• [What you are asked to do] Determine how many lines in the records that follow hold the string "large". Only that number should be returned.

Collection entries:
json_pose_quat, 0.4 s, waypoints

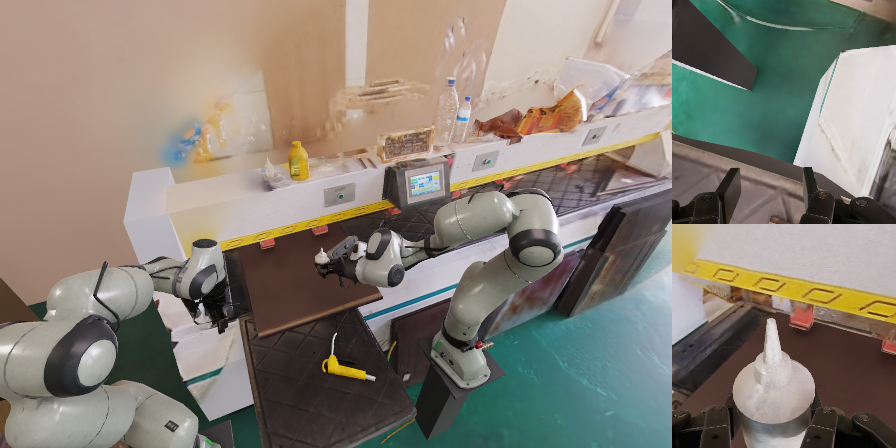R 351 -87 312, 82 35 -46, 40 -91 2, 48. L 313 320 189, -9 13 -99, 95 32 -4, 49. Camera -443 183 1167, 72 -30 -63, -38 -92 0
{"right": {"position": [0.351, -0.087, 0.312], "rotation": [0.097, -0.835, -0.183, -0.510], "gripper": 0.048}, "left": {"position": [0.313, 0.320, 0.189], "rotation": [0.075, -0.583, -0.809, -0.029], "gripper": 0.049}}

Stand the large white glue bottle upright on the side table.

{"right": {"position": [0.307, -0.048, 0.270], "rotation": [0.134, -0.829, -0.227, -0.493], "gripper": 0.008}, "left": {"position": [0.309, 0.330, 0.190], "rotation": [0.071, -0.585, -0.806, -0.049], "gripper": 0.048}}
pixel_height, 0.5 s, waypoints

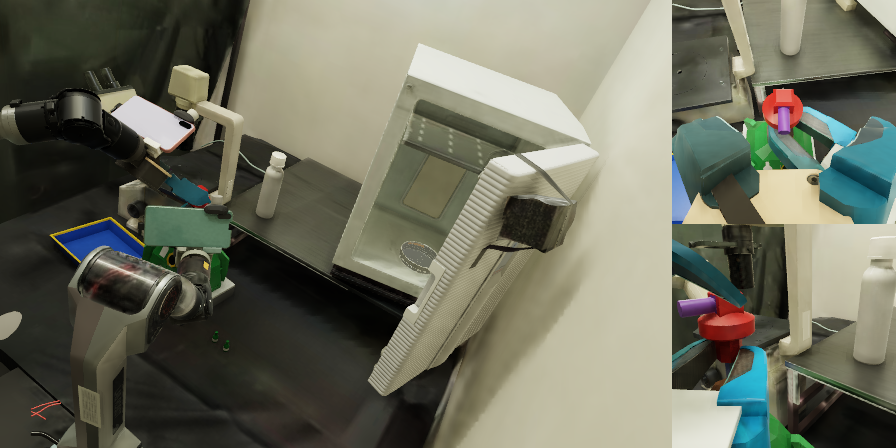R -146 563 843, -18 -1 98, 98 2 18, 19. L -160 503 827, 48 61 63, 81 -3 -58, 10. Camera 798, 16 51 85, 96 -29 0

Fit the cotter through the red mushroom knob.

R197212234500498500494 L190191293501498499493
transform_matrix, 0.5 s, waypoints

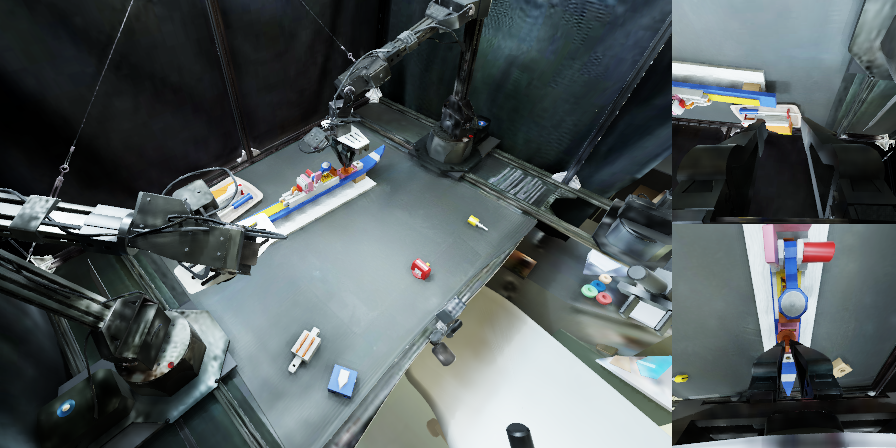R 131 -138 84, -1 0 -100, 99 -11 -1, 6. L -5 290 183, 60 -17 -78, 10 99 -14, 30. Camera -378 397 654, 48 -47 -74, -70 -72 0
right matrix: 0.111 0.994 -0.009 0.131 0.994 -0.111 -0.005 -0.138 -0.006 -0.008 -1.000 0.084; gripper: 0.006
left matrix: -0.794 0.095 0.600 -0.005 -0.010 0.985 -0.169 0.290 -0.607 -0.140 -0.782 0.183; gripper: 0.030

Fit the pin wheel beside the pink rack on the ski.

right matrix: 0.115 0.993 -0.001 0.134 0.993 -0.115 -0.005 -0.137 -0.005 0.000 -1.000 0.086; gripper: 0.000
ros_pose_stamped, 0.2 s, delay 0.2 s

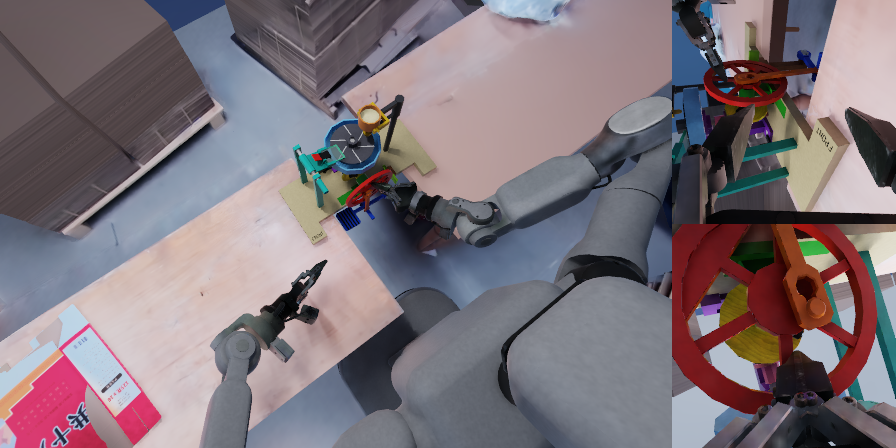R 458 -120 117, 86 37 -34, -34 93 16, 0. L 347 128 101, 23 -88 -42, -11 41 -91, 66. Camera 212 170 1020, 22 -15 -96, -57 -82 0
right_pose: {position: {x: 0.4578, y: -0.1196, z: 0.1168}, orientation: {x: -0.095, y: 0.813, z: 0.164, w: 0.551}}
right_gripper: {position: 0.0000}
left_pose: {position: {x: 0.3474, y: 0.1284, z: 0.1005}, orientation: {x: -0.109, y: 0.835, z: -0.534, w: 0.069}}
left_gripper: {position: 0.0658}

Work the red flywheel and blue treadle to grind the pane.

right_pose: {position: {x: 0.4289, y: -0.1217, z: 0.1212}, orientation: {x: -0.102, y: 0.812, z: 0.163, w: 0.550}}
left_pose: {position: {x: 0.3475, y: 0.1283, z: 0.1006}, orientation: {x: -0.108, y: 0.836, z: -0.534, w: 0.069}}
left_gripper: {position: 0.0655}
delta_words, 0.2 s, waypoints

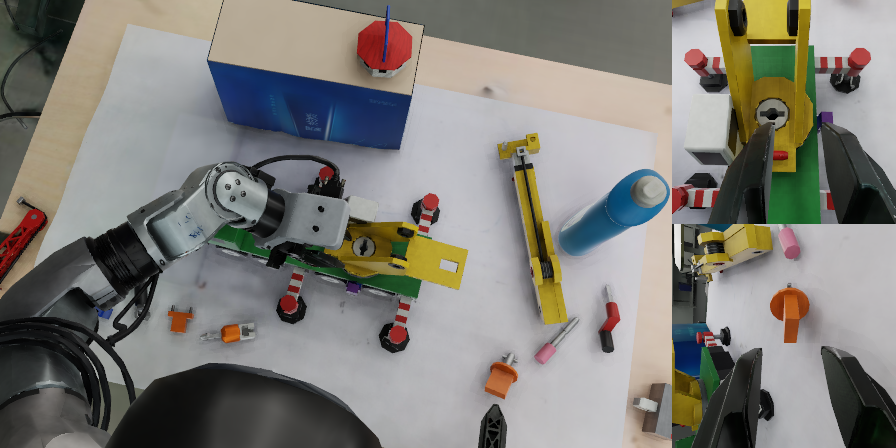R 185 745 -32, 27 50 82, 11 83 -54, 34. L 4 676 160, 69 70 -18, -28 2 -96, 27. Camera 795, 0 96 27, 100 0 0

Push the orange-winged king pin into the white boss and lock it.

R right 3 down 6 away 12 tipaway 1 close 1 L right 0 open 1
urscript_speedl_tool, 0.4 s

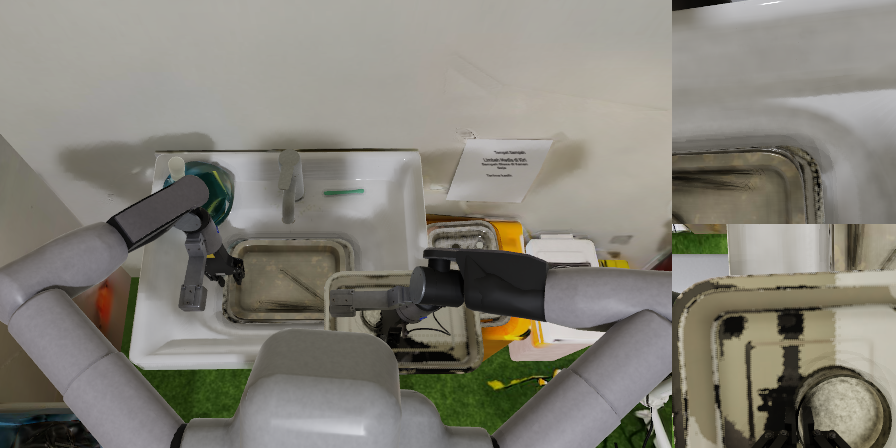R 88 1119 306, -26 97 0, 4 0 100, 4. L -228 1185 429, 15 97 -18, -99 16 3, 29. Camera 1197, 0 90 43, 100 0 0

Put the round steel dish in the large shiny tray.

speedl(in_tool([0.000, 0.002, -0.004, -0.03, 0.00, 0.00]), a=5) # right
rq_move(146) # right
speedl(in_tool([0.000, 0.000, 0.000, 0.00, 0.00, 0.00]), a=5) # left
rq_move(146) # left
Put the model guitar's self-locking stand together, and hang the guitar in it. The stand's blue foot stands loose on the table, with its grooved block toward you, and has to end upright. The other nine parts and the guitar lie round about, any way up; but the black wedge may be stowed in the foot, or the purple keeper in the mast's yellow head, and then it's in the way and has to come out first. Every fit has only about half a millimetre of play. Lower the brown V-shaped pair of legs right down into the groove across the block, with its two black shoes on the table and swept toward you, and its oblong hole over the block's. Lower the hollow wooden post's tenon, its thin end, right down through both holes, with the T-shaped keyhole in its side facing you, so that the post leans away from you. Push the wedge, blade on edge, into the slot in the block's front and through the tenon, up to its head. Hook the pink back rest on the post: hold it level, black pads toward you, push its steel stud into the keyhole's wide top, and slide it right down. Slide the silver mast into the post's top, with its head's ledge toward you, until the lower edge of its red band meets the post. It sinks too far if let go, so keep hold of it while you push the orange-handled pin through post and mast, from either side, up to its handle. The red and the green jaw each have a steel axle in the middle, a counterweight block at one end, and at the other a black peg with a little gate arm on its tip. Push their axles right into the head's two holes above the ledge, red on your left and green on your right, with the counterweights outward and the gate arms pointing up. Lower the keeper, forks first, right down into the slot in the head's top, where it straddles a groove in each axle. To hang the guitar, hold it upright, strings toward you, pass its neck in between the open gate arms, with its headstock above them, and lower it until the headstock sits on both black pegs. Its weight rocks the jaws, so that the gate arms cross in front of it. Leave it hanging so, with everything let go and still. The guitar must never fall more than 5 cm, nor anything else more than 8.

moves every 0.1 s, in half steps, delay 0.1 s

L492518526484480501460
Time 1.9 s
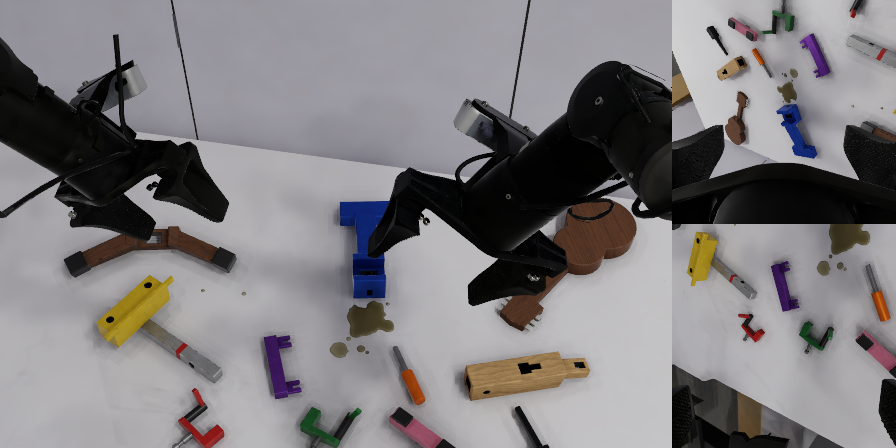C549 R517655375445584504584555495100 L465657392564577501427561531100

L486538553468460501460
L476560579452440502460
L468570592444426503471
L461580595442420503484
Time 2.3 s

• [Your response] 2